Vu l'affaire en instance d'appel inscrite au répertoire général sous le N° RG 24/02598 - N° Portalis DBVR-V-B7I-FPIL,

APPELANT

Monsieur [Z] [F]

né le 1er janvier 1959 à [Localité 3] (CONGO)

domicilié [Adresse 2]

Représenté par Me Annie LEVI-CYFERMAN de la SCP ANNIE LEVI-CYFERMAN LAURENT CYFERMAN, avocat au barreau de NANCY

INTIME

SYNDICAT DE COPROPRIÉTÉ (S.D.C.) DE L'IMMEUBLE [Adresse 6], situé [Adresse 1], agissant poursuites et diligences de son administrateur provisoire, la SELARL [G] [J] ALIREZAI, en la personne de Maître [L] [G] [J], domiciliée [Adresse 4]

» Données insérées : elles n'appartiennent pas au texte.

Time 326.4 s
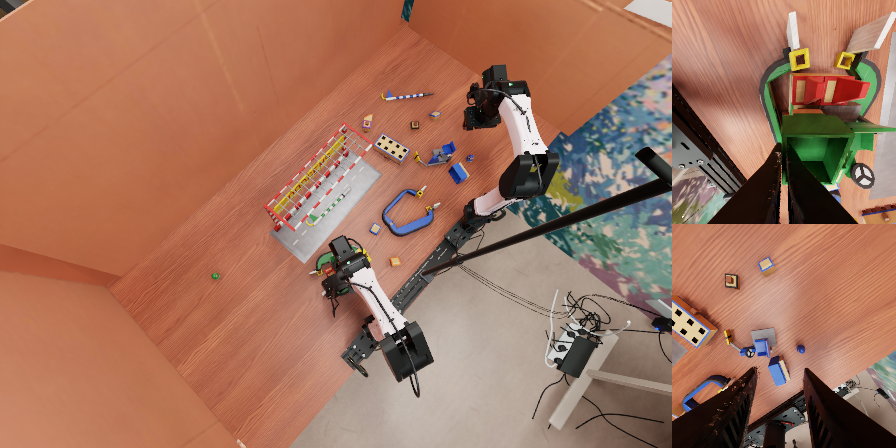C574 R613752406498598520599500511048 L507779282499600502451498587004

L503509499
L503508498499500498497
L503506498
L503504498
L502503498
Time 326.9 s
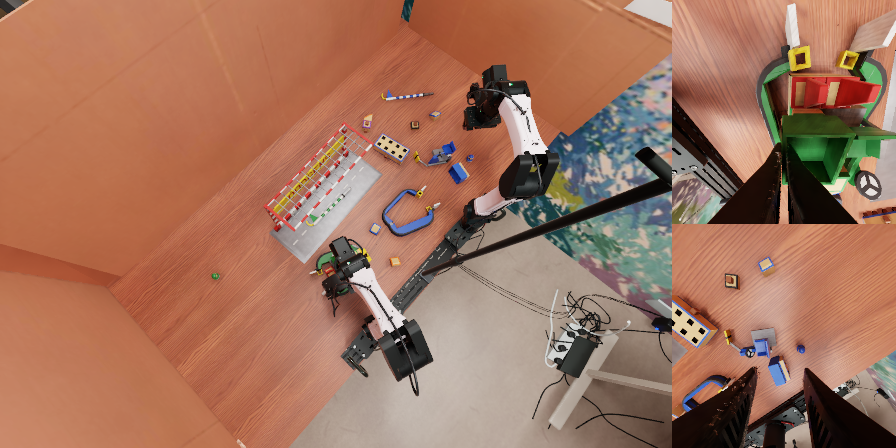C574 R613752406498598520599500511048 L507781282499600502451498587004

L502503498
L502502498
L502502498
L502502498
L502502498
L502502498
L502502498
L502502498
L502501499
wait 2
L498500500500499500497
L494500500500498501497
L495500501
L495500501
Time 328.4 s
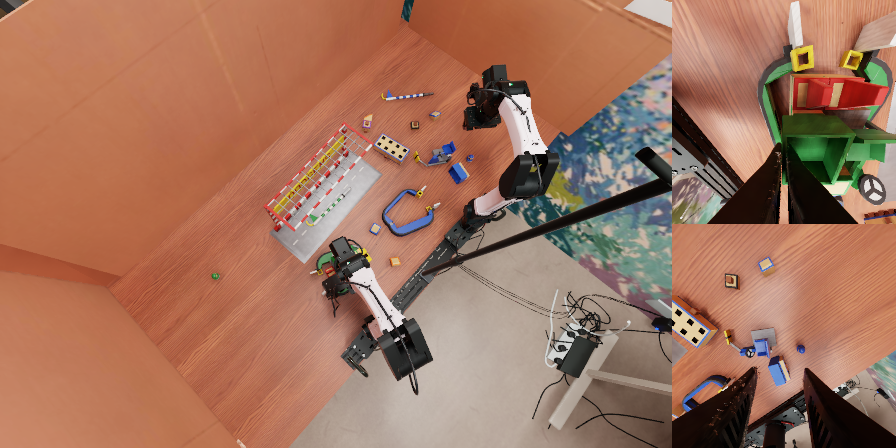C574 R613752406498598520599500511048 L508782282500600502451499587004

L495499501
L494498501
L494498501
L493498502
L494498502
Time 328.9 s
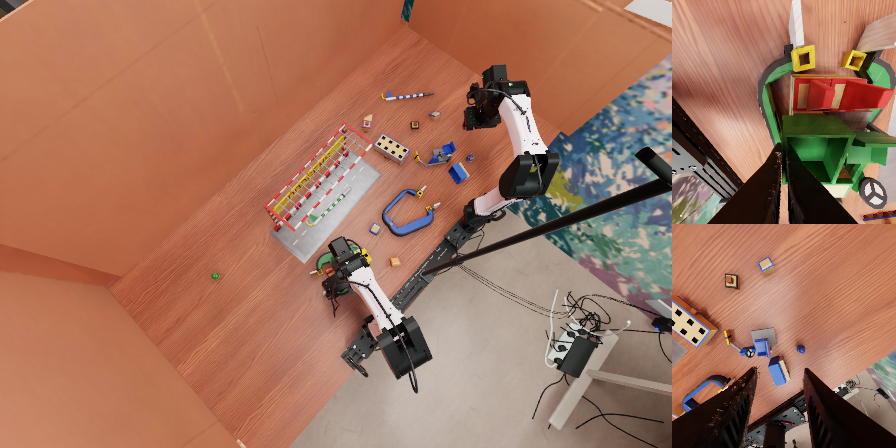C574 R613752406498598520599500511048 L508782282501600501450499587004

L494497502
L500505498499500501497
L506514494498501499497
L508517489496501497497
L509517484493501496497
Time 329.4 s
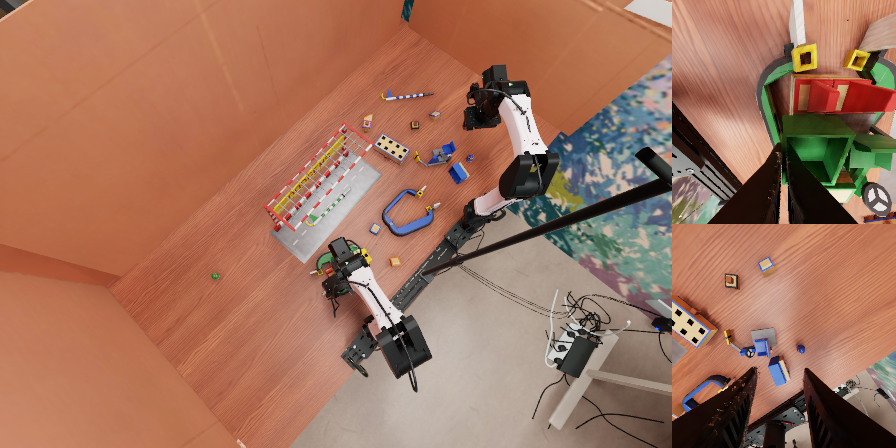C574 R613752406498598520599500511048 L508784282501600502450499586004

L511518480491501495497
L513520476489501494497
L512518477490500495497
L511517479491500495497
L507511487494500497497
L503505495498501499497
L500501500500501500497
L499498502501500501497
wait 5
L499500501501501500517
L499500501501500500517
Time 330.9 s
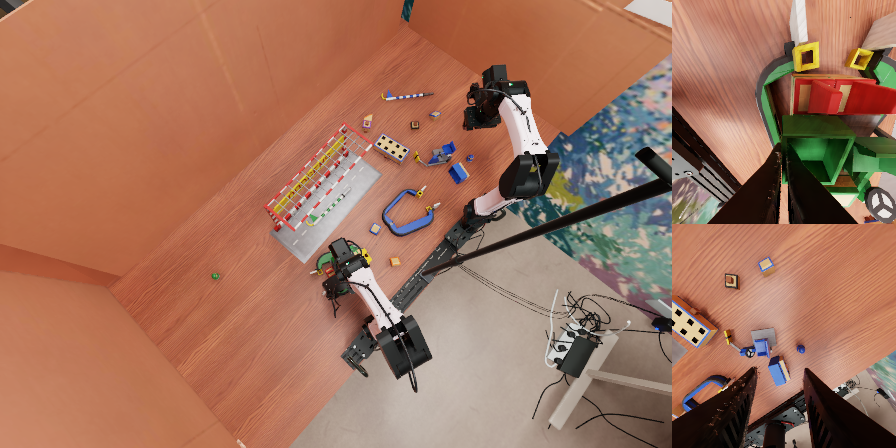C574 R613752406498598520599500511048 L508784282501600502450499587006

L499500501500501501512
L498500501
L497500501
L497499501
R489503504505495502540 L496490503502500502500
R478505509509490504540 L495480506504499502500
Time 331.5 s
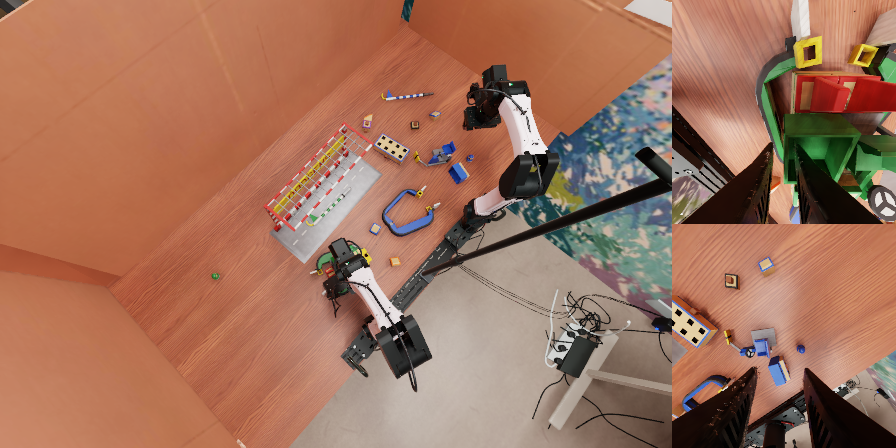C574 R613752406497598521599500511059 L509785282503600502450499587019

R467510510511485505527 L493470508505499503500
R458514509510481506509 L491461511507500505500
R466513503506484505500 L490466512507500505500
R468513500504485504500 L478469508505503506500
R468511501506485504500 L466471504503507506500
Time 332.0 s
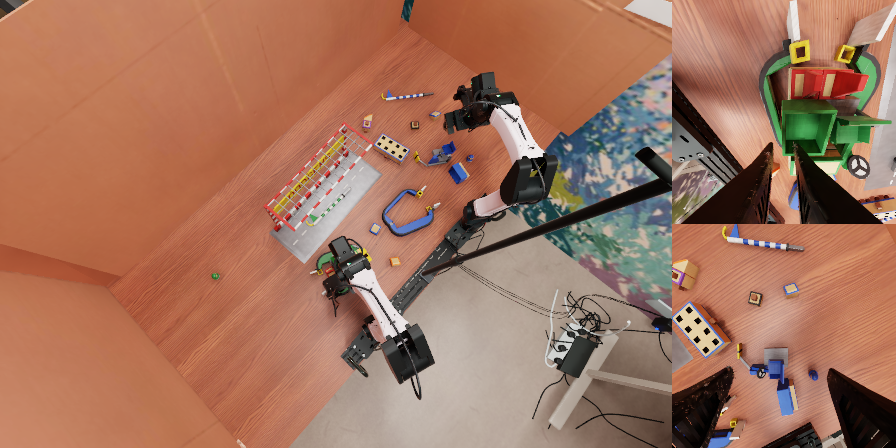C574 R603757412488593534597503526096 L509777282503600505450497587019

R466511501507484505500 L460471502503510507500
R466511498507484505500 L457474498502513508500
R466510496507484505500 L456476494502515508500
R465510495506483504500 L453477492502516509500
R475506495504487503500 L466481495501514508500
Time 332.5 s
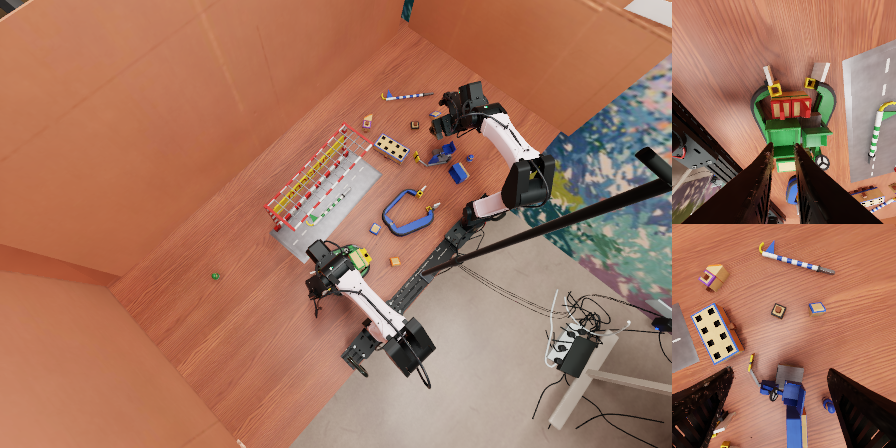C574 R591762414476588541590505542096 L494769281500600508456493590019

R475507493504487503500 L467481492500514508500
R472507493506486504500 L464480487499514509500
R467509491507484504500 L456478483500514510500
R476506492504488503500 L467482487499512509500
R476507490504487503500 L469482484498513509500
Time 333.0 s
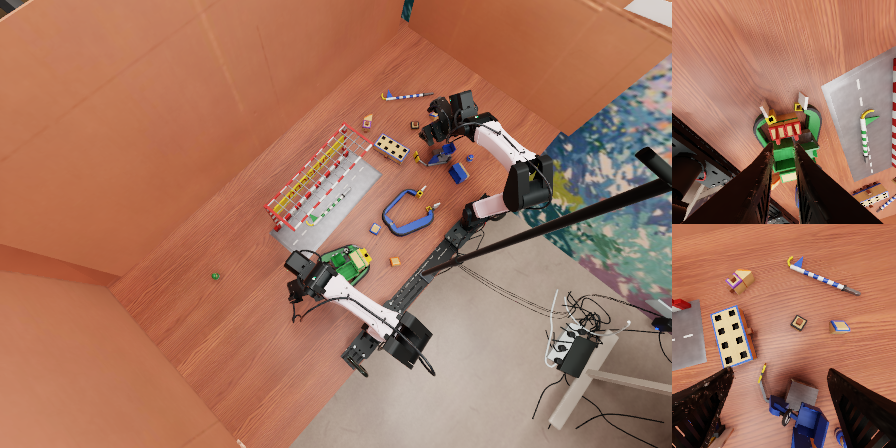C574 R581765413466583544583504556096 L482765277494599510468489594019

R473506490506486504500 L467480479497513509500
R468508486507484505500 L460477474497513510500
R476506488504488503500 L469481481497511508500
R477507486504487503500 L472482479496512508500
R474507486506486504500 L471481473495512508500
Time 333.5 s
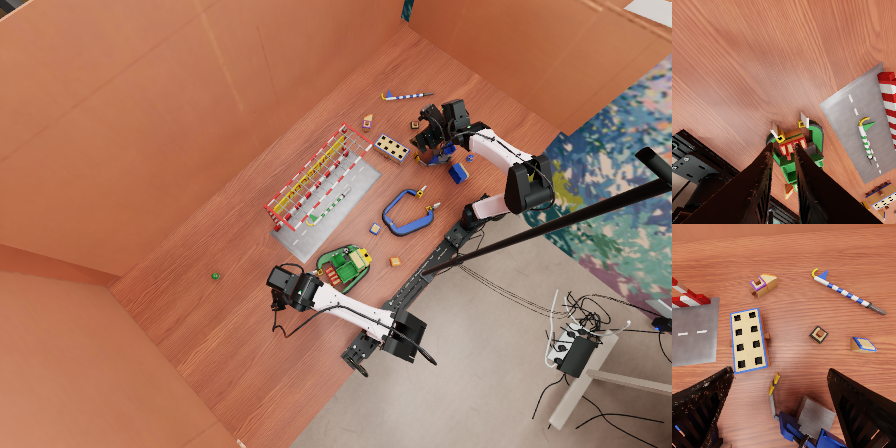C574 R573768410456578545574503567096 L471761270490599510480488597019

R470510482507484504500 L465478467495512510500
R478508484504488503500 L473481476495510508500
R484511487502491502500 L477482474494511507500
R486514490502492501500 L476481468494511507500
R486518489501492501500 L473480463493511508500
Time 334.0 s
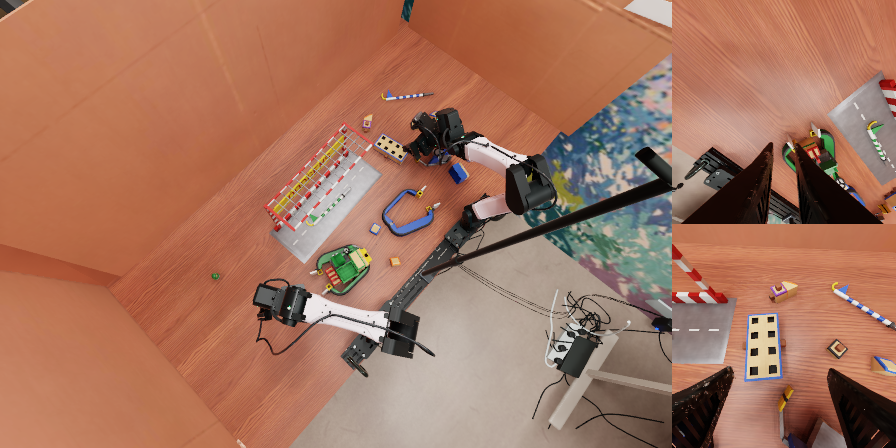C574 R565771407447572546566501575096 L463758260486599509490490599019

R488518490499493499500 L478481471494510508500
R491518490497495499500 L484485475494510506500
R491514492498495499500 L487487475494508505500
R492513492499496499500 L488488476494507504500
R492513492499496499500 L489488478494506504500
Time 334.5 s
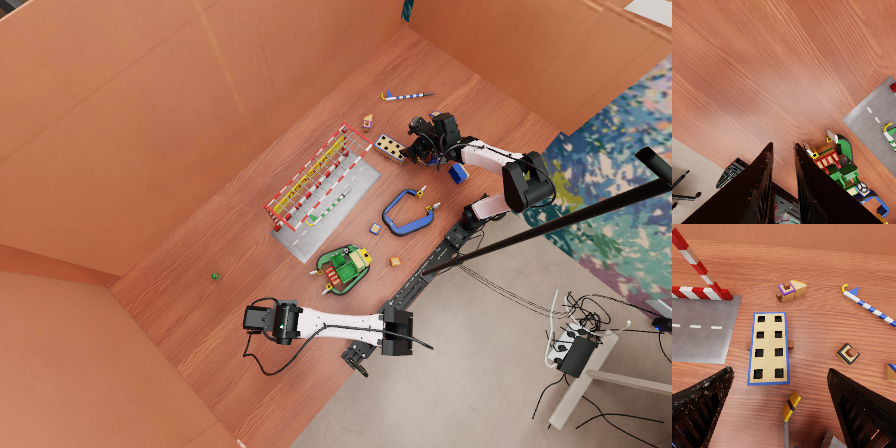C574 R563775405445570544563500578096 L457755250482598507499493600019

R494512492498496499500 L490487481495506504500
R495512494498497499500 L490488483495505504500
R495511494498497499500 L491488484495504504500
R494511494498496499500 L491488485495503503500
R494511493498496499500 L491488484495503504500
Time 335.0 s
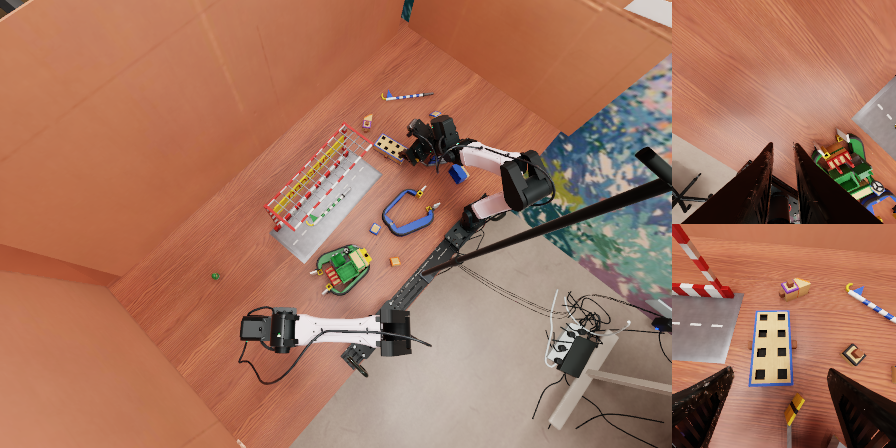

Représenté par Me Annie SCHAF-CODOGNET de la SCP ANNIE SCHAF-CODOGNET ET FRÉDÉRIC VERRA, substituée par Me Thomas CUNY, avocats au barreau de NANCY

Avons, après avoir entendu à l'audience de cabinet du 7 Mai 2025, les avocats des parties en leurs explications, mis l'affaire en délibéré pour l'ordonnance être rendue le 4 Juin 2025 ;

Et ce jour, 4 Juin 2025, assistée de Céline PERRIN, greffier, avons rendu l'ordonnance suivante :

EXPOSE :

Par assignation du 21 novembre 2023, le syndicat de copropriété de la [Adresse 6] a saisi le tribunal judiciaire de Nancy d'une demande visant à obtenir de Monsieur [F] le paiement des charges de copropriété.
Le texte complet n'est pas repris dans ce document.